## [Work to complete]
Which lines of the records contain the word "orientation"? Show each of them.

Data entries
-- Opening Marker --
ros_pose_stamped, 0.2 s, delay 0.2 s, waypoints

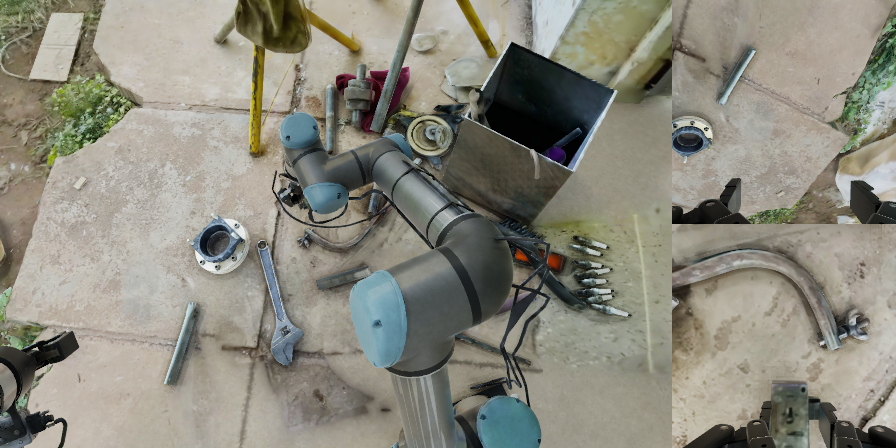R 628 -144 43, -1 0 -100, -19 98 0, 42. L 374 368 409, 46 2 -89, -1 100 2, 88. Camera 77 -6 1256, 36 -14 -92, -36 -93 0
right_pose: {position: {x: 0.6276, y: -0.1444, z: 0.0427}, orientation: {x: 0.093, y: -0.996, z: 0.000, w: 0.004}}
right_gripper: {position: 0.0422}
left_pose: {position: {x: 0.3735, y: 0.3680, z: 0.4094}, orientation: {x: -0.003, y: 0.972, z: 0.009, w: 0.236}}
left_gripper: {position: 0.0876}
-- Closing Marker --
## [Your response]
right_pose: {position: {x: 0.6276, y: -0.1444, z: 0.0427}, orientation: {x: 0.093, y: -0.996, z: 0.000, w: 0.004}}
left_pose: {position: {x: 0.3735, y: 0.3680, z: 0.4094}, orientation: {x: -0.003, y: 0.972, z: 0.009, w: 0.236}}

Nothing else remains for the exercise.